Jim: Yeah. And I think if we highlight a couple things in there. I think one of the things that's important that I got out of that was a change management, change control, documentation. Making sure that when you deploy that you're deploying the right version, the proper version, and oh by the way, you have a version you can roll back to if it doesn't operate as expected.
These are all things that as developers, especially when we talk about modular development, the ability to deploy an incremental update, looking at it and going nope, and roll it back instantly and not impacting the entire environment. That really is what we're talking about here. And getting infrastructure folks to understand that is a big hurdle. And I think you're right. I think getting them to work together, education on both.
But I think it's important as people are moving to the Cloud. This whole podcast is about people that are moving the Cloud just made the move, whatever of what should they be looking at? What should they be doing?
Jim: And so, another question I have for you is I'm going to use the DevSecOps buzzword here. What can those teams do to learn how to work with those infrastructure code as a secure environment? Because just deploying it doesn't mean it's secure. And so now we've got another team. So, we had infrastructure, we had AppDev and now we got the security team involved. How does that get involved?
What tools are we using and what methodologies can we use to ensure that we're not just putting stuff out there and just throwing it to the wolves?

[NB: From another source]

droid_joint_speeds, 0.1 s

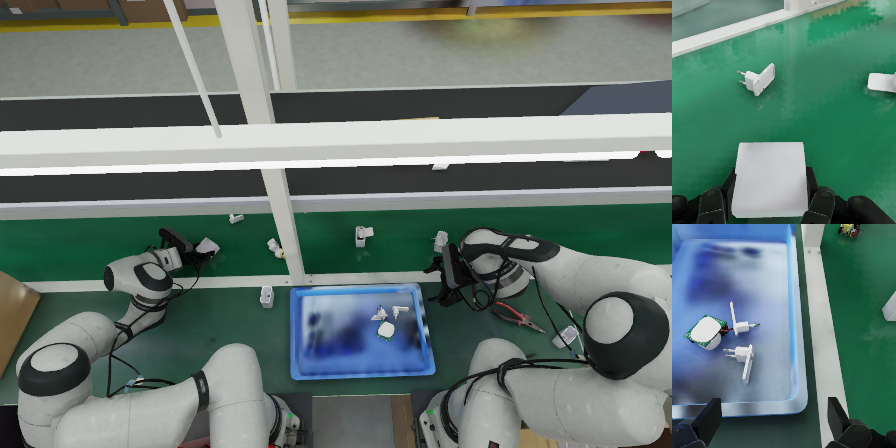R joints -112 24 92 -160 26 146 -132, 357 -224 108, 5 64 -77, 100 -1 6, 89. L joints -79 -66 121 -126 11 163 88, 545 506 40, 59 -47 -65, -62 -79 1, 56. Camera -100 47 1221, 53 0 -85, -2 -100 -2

Jeff: Yeah. I mean you're touching on to me, what is right now, one of the biggest things I'm focused on, and a lot of our clients are asking these questions because the great irony or catch 22 of infrastructure as code or just automation in general, is that the benefit of automation when you're doing things right, and in my opinion, doing things right starts with doing things securely and safely. That's where you start to gain these amazing benefits of being able to move fast. And there's an interesting beauty of if you're doing that, you're making sure you're confident in your deployments because you're testing them. You have a lot of policy, security policy that's being driven through automation. So you're highly confident in the security of that and the safety of that deployment. You become safer as you start to automate because a lot of those checks and balances are already done, they can be automated. Now, instead of only running maybe ten unit tests to verify port scans and CVE exploits and things of that nature, now, maybe I can build test harnesses of a thousand and maybe I can start to get even more granular things I'm checking for the faster I go. So, I become more and more secure and can find bugs faster and things of that nature. But the risk and the challenge is if you're not doing things safely and securely, and you start automating, you are now increasing your risk posture, and you are now proliferating risk and potentially, your attack surface or being breached for ransomware or whatever the case may be.
Jeff: So, the security has to be foundational to automation and infrastructure as code. What becomes interesting. I think really where we're getting at here is to me DevSecOps boils down to two fundamental foundational things. And many people have many opinions of this. This is just the way I see it is, observability.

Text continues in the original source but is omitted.